One of the many residual effects of the massive success of the Star Wars trilogy was the boom of fantasy films that arrived in theaters in the mid-1980s. Movies such as Legend, Masters of the Universe, The NeverEnding Story, The Princess Bride, and others were all released within the span of a couple of years, and each to some degree featured sprawling sets, evocative atmospheres, and extensive use of prosthetics and puppets. These elements were staples of George Lucas's storytelling, a quality that proved to be a strong companion to the Star Wars films' grand visual and narrative design. It wasn't long after the trilogy had wrapped that even Lucas himself had dipped into the bankable commercial lore of fantasy moviemaking when he produced Jim Henson's 1986 film Labyrinth. His own contribution to the subgenre followed two years later at a time when fantasy appeared on the decline. With an original story by Lucas, Willow was met with widespread ambivalence upon its release. Retrospectively, however, the film's graceless hybrid of Star Wars-style mythmaking and leftovers from the short-lived fantasy period in commercial cinema that Lucas inspired offers a pointed reflection and portrait of the filmmaker that has grown more compelling as the full trajectory of Lucas’s career has emerged in view.
Of course, Lucas didn't direct Willow (we'll get to that later), but the film bears his authorial stamp almost immediately at the outset. In fact, you don't even need to see the trademark Lucasfilm logo to sense the filmmaker's touch. The setting and storytelling influences may diverge from those of Star Wars, but the same propensity for merging age-old legends is evident.
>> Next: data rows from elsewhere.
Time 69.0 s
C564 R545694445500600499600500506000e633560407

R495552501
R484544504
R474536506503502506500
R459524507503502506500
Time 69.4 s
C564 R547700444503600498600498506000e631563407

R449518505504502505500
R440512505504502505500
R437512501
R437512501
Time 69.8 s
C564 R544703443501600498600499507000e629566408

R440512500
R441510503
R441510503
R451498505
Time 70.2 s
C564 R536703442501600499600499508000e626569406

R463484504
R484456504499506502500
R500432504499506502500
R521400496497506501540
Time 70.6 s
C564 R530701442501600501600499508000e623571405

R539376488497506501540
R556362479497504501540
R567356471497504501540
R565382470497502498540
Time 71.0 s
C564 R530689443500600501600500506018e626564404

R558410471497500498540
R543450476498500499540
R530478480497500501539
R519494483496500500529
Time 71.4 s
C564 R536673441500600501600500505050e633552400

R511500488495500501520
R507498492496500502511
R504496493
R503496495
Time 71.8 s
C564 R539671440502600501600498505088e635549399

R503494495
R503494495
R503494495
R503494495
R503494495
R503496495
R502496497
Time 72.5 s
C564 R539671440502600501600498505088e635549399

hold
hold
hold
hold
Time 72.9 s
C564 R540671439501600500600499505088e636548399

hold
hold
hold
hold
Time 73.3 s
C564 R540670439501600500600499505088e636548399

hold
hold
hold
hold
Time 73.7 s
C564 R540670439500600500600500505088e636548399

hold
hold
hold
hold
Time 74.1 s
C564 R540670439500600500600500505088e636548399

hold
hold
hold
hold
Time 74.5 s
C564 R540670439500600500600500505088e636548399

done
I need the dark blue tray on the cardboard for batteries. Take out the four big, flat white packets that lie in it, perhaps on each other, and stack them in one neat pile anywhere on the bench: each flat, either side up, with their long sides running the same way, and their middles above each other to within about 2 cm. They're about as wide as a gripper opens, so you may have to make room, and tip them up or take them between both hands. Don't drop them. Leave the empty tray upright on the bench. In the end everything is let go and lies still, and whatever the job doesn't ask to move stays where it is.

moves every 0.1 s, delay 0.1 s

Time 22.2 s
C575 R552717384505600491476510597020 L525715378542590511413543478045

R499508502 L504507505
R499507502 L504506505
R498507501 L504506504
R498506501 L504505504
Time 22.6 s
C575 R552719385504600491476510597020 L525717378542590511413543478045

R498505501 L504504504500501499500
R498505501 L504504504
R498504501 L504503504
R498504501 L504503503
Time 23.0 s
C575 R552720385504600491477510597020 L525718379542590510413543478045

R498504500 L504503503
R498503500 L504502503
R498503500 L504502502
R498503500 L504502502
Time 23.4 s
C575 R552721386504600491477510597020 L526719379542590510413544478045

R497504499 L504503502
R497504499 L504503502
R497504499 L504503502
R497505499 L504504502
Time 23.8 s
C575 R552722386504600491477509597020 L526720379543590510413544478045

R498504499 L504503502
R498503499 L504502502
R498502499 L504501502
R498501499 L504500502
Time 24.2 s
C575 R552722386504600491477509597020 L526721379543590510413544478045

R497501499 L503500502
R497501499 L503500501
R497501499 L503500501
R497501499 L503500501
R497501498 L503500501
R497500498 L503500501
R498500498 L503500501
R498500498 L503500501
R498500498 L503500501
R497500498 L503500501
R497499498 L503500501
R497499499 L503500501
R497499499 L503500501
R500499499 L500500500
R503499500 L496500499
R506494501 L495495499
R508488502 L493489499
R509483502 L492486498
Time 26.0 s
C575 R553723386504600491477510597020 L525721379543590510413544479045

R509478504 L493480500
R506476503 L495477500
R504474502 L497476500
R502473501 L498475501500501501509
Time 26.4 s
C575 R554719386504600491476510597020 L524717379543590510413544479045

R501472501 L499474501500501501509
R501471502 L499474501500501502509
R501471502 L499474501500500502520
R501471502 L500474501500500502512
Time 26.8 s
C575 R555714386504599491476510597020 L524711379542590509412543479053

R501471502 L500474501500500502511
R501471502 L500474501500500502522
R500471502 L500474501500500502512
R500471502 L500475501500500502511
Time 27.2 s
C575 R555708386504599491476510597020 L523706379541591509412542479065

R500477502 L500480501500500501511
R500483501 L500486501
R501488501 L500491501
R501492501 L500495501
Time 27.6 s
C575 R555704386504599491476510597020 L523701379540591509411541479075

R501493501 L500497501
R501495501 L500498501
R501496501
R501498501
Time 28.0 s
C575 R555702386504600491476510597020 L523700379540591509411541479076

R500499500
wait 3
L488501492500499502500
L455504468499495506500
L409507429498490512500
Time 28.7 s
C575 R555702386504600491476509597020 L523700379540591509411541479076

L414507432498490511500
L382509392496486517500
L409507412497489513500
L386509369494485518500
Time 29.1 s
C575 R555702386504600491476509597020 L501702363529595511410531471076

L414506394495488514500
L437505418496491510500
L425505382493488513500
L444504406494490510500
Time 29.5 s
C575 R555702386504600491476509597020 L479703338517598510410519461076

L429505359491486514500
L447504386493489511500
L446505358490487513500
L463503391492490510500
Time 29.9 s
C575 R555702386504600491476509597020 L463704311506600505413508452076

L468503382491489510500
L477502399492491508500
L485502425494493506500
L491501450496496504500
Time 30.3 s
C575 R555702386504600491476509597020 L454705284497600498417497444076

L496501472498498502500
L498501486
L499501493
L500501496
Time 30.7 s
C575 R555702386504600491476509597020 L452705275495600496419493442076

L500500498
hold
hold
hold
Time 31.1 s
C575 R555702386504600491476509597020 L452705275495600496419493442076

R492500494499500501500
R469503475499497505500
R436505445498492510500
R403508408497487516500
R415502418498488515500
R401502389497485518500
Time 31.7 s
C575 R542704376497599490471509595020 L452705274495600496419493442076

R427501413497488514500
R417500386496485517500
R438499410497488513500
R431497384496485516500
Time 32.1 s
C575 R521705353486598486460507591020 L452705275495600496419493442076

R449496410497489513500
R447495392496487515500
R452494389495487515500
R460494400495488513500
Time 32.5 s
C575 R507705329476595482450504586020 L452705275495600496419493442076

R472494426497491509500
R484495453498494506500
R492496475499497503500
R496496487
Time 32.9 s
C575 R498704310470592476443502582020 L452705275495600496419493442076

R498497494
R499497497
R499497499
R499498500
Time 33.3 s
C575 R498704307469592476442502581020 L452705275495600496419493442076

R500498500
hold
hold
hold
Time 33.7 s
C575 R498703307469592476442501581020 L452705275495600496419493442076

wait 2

Instead of drawing from Joseph Campbell and Akira Kurosawa, Lucas and screenwriter Bob Dolman fold elements of the Grimm brothers and J.R.R. Tolkien into a nakedly Biblical framework. Take the prologue: Willow opens on the evil Queen Bavmorda (Jean Marsh), who orders the slaughter of all newborns for fear of a prophecy predicting the usurping of her power. But the blatant Biblical allusion doesn't end there. Lucas and Dolman also add a dash of Moses for good measure, when a baby born in secret is placed into a basket and floated down a river. Then, after the baby is discovered by Hobbit-esque folk called Nelwyns, Willow shifts into Star Wars mode, slowing down to allow the larger world to develop.